The natives of the village weren’t too thrilled with this high-strung woman with delusions of having a spandex bunny to take home with her, and thus locked her away in a dungeon, where all the spiders and rats came and stole more precious jewelry from her and sold it on the black market. Of course, Miss Relena scratched and clawed at the bars, but it only ruined her manicure, which was very expensive and didn’t even look nice.
“MY HAIR IS GONNA BRUISE!” was all the little people of the peacock village could squawk. And they did so very loudly…
Before long, Miss Relena’s ears were SO sore that she had to dunk her head under water to calm her nerves… but the ‘water’ was really the Peacock People’s year supply of 2X1 doujinshi, so she ran screaming and covering her poor, virgin, but-not-so-innocent-eyes toward the sunset to grandma’s house…
“Is that my cue?”
“No. Not yet.”
“This isn’t funny.” Trowa glared at JC and the trussed up Relena before them.
“But you’re the only one who can be a wolf.” JC protests, then turns and snickers.
“I really don’t think the Wolf-Suit-that-makes-Bang-Boys-Look-like-Little-Kiddies-in-Wolf-PJs™ was necessary.” Trowa glanced down at the furry booties on his feet.
JC: (deathglare)
Trowa: EEP!
Heero: Can I take off the bunny suit? Duo’s looking at me very strangely and … IS STALKING ME WITH A GOOFY HUNTING HAT ON HIS HEAD! AAAAHHHHHHHHH!!! (runs off)
JC: ???
Trowa: ???
Duo: Be VEEEEERRRRRRRYYY VVVVVEEEEEERRRRRYYY QUIET! I’m hunting Hee-chan.
JC: (face-faults and falls over)
Trowa: …
Duo: TALLY HO!
Sally: I just heard that rabbits were in season.

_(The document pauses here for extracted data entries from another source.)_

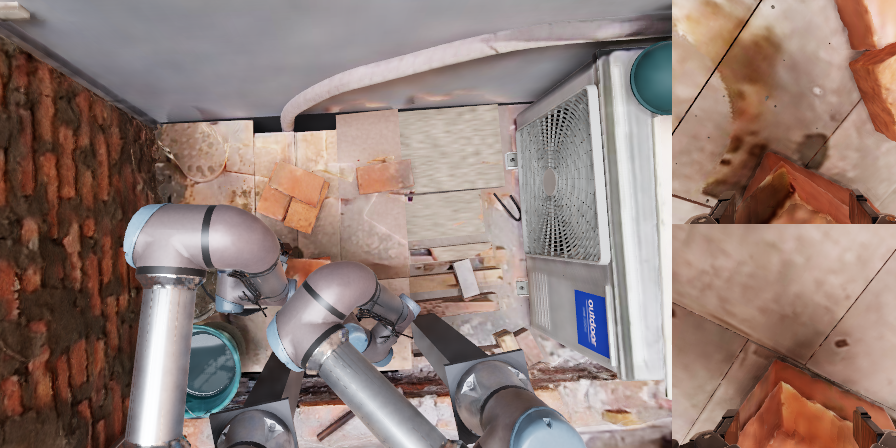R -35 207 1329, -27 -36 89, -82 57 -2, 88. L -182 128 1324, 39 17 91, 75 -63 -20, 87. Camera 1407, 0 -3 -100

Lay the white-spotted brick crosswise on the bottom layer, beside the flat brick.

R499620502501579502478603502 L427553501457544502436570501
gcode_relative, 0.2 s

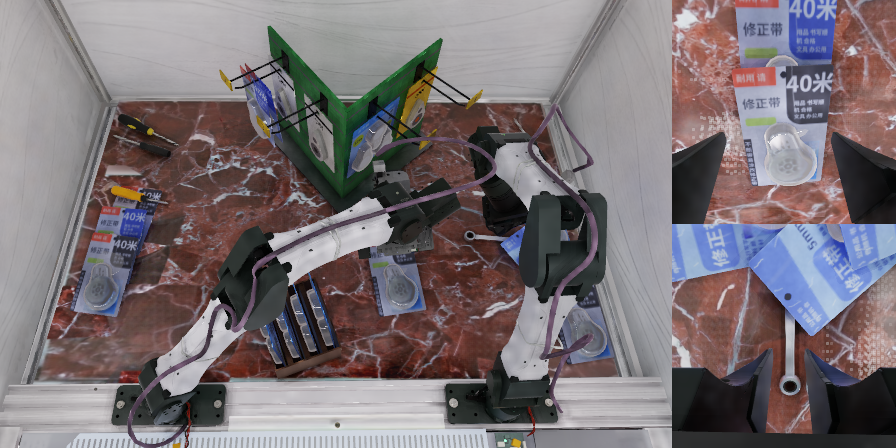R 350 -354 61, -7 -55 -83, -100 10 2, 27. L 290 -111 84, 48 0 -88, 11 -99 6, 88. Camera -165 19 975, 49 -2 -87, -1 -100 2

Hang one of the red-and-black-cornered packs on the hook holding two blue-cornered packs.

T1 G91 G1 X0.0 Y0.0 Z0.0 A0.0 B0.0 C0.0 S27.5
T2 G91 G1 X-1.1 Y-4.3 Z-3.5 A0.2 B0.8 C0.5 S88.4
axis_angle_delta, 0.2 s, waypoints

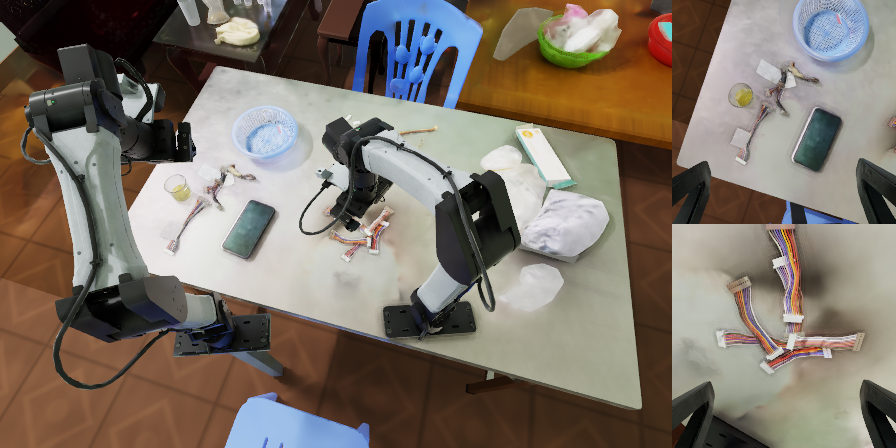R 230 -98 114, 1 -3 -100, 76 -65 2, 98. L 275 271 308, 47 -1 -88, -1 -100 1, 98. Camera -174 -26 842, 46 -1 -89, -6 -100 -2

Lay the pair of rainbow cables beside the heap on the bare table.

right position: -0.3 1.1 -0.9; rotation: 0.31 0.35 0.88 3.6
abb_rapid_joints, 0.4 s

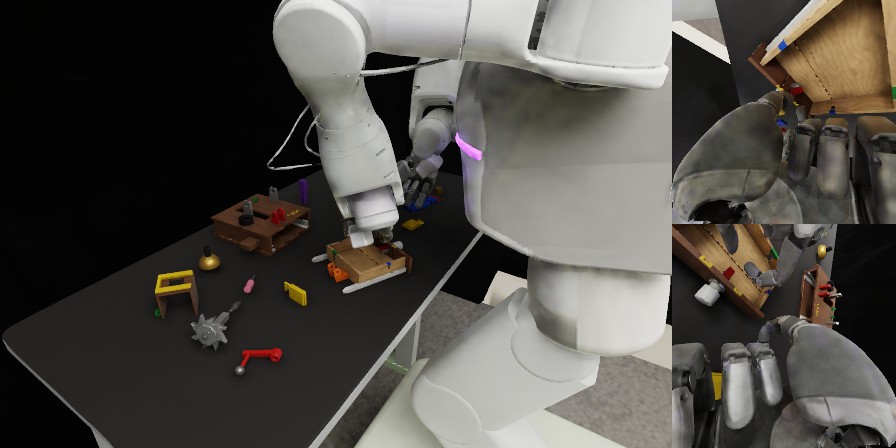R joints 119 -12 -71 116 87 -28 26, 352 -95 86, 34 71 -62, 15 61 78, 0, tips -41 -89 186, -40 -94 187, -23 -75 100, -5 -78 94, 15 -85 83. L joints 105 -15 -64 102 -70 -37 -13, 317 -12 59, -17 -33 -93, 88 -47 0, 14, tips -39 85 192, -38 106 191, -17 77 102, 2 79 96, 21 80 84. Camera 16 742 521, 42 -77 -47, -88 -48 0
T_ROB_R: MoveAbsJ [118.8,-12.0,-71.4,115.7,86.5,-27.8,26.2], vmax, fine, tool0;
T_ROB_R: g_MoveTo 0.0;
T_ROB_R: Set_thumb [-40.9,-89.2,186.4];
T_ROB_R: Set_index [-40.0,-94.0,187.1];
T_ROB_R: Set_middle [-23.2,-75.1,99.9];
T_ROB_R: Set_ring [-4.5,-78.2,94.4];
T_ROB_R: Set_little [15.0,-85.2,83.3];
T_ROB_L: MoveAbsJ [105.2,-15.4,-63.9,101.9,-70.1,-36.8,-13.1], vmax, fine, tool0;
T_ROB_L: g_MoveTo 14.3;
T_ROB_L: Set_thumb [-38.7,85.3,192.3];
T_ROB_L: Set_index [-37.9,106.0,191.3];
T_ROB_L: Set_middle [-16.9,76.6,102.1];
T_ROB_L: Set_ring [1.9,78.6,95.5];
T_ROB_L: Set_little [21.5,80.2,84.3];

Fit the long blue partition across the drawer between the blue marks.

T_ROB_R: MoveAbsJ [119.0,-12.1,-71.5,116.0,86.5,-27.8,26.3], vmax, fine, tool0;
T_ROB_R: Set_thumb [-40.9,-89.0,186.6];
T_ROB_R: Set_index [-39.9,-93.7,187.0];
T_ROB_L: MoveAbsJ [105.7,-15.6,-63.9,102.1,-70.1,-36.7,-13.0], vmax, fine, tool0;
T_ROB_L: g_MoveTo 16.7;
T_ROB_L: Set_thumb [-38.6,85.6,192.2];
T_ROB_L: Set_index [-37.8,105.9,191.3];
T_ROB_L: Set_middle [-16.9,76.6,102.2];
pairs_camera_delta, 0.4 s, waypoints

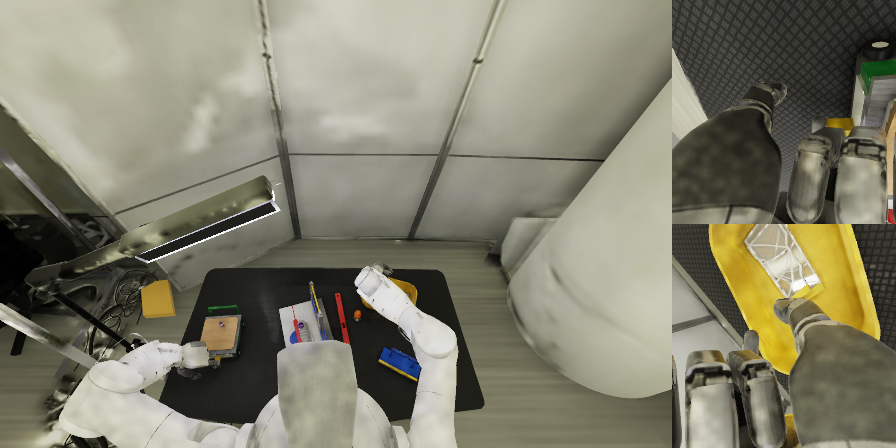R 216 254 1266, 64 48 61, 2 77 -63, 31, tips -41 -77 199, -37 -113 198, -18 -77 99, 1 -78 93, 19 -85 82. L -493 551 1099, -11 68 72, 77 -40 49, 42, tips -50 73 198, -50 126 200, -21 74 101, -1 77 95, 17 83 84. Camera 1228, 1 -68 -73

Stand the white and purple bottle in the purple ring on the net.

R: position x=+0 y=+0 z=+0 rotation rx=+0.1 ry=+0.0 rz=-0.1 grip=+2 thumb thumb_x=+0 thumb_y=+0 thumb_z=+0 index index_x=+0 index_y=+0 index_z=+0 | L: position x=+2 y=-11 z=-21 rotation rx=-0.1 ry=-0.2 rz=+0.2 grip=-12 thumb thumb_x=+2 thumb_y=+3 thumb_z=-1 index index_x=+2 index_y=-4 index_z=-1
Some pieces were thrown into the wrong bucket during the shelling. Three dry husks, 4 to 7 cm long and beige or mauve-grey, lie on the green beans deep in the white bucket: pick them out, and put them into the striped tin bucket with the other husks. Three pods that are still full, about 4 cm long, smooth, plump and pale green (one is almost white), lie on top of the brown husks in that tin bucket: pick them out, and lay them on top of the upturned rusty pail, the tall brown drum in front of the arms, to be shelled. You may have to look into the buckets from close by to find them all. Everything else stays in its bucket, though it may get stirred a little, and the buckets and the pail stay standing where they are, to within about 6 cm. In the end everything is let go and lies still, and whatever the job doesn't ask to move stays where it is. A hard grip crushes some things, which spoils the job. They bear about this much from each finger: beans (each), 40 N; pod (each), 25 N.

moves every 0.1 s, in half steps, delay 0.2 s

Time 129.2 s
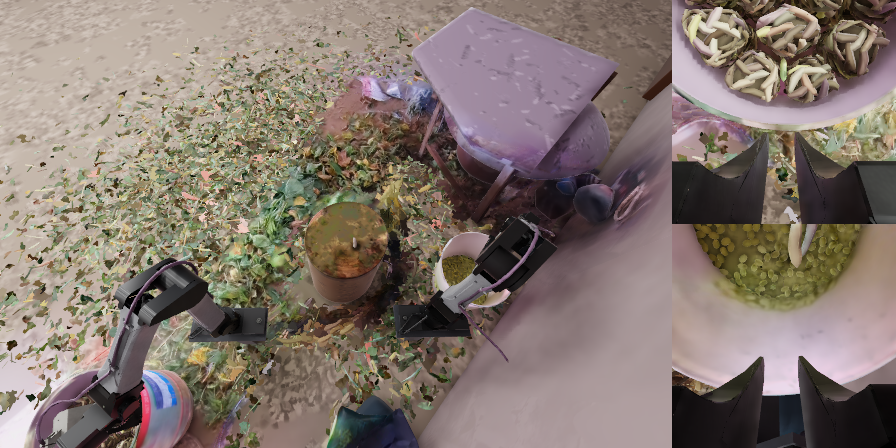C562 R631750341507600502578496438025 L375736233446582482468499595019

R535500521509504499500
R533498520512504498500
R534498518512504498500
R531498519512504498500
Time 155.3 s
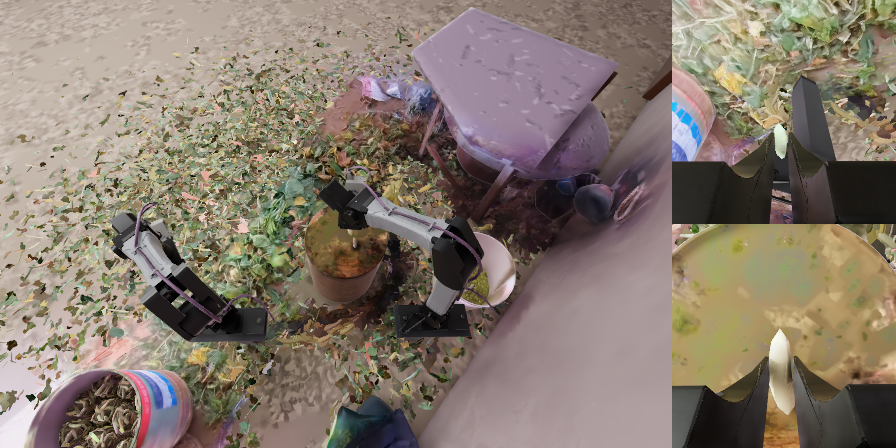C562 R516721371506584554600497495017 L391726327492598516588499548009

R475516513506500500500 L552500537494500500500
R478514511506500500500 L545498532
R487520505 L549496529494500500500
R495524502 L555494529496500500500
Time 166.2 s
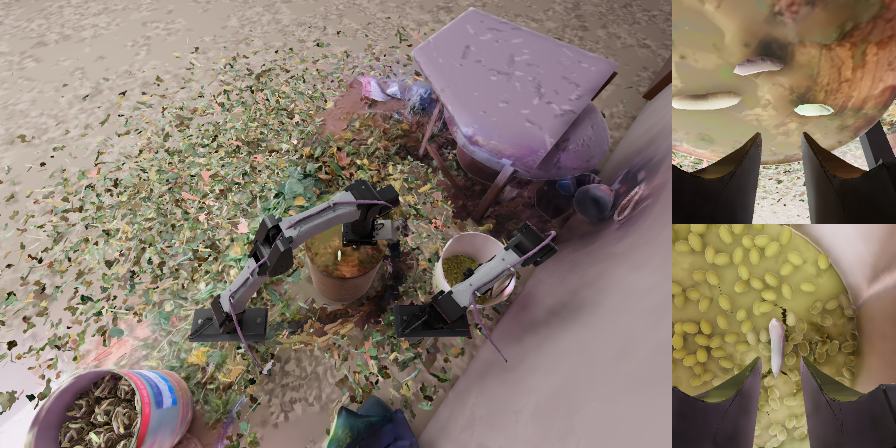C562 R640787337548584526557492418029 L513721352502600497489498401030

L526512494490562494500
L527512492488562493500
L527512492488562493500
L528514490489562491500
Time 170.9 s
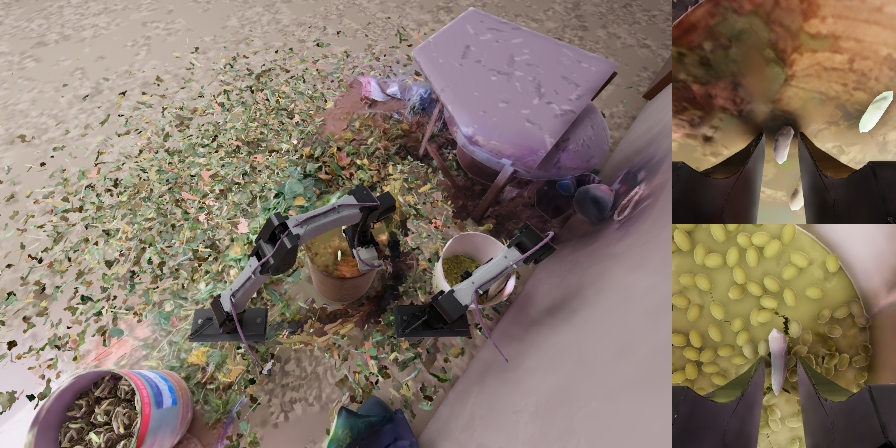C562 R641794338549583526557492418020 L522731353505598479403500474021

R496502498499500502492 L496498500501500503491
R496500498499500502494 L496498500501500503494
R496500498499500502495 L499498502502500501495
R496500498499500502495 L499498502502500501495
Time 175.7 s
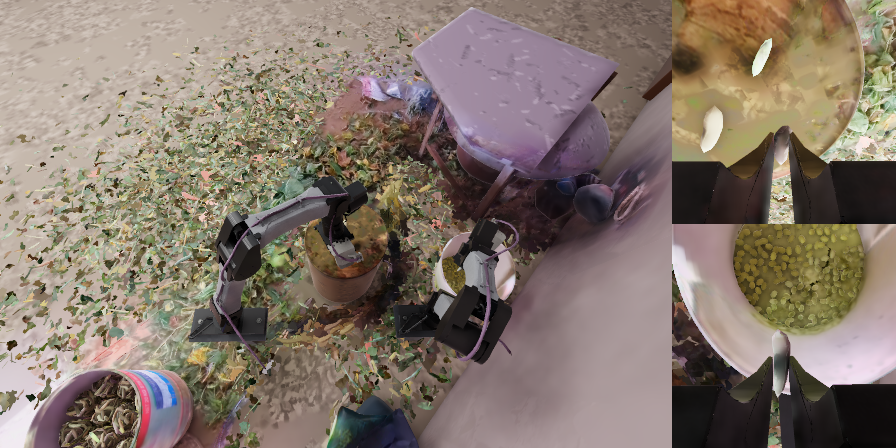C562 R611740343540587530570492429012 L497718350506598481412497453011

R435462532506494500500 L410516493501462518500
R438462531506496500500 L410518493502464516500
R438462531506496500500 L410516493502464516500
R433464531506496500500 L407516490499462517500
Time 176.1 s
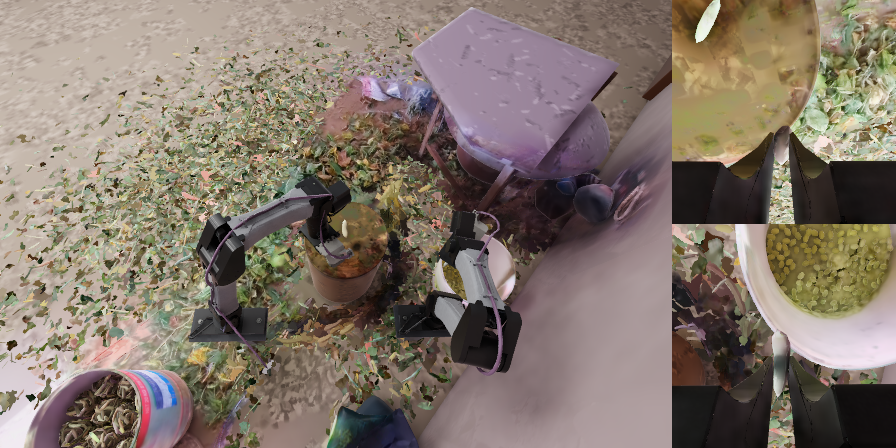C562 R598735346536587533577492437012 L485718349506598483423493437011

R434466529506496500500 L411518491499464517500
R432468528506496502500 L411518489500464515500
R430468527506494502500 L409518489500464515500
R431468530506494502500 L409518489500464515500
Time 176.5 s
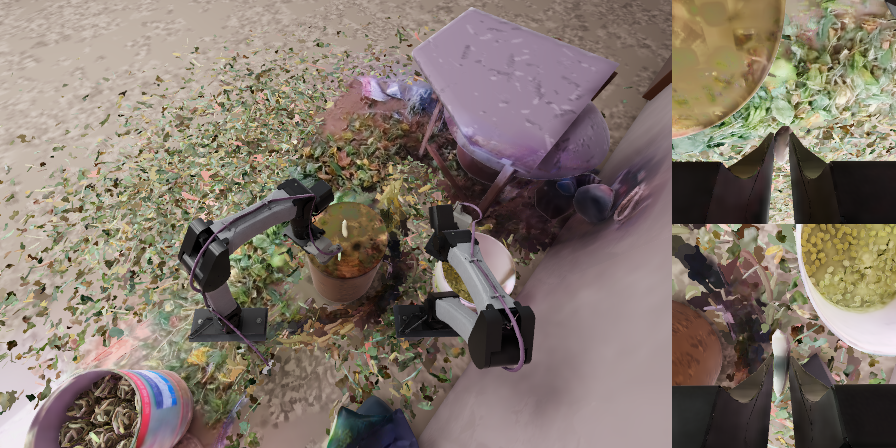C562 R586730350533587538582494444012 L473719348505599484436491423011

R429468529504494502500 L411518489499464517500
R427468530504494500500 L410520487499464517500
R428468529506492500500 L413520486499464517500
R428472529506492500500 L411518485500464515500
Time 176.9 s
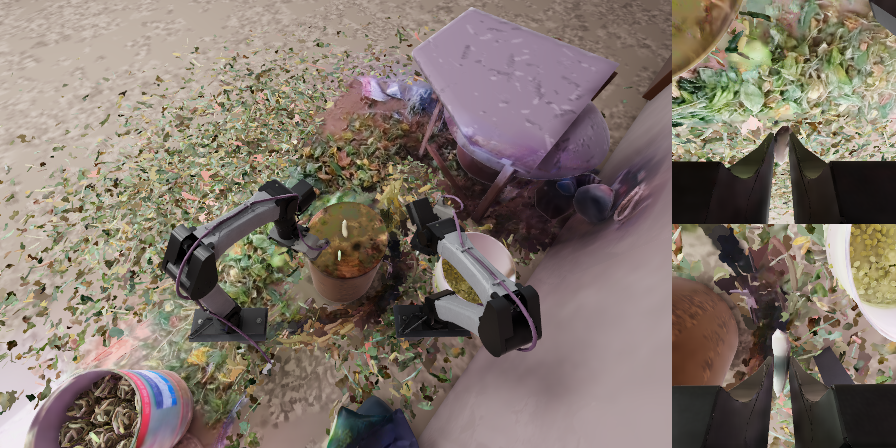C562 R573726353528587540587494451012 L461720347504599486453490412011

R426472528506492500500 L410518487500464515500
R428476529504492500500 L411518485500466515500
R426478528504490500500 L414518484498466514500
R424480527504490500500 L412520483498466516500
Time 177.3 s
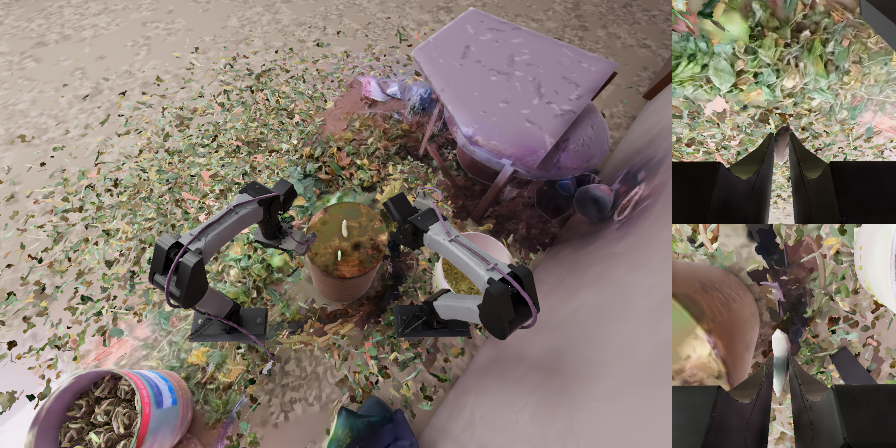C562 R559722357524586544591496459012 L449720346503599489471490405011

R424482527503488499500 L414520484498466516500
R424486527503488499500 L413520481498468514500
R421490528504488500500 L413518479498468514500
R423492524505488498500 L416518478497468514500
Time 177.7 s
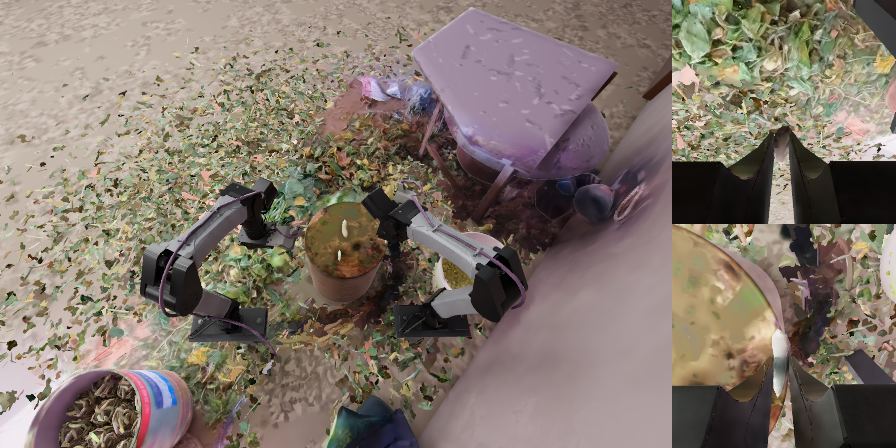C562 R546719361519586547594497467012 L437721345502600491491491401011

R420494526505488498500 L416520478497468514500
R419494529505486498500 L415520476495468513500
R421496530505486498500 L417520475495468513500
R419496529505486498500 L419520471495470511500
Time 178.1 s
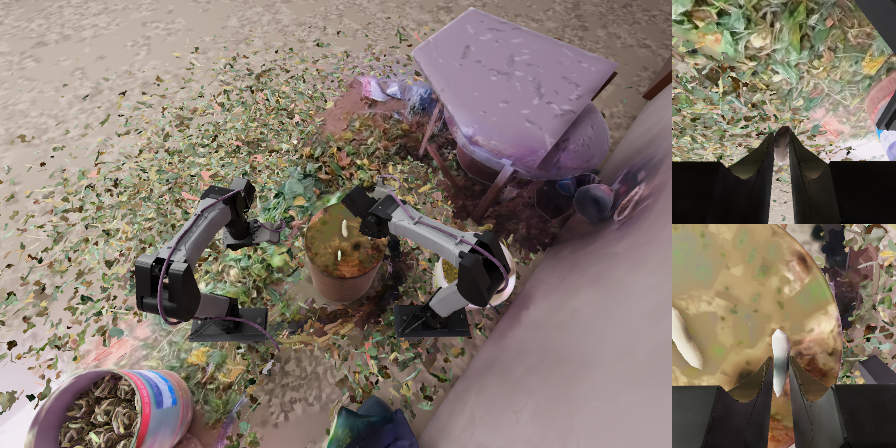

Noin: Gimme the skinny. HEY! I’m trying to play through here! CADDY! (walks past with golf club)
JC: How the hell did all you people get here?
Noin: Oh… ZECHS! I WANT THAT BALL ON THE TEE NNNNOOOOOWWWW!
Sally: I just followed Duo because that was my gun. I swear, that boy has no manners.
Trowa: He’s a thief.
Sally: Oh.
Trowa: I’m sure he’ll bring it back.
JC: Anyway…
So Miss Relena was left bound and gagged in the Fairy-Princess-Like-Tower for the rest of the day while JC and Trowa went outside to watch Noin play golf. Sally Po forgot about rabbit season and decided to become a vegetarian. Duo chased Bunny-Heero, who was hopping through the forest, and scooped him up and… well, you get the picture.
Heero: And we lived happily ever after!
JC: RRRIIIIGGGGHHHHTTTT…
JC: Well… just send feedback to kenj1_sat0[ AT ]yahoo.com!
Solo: JC loves feedback! GIVE THE AUTHOR FEEDBACK!
JC: …
-
Unfortunately, I got no votes for my song poll, so it’s just gonna be… undecided.
Heero: Nani?
Duo: But… but…
JC: Forget it, it’s not gonna happen. Sorry.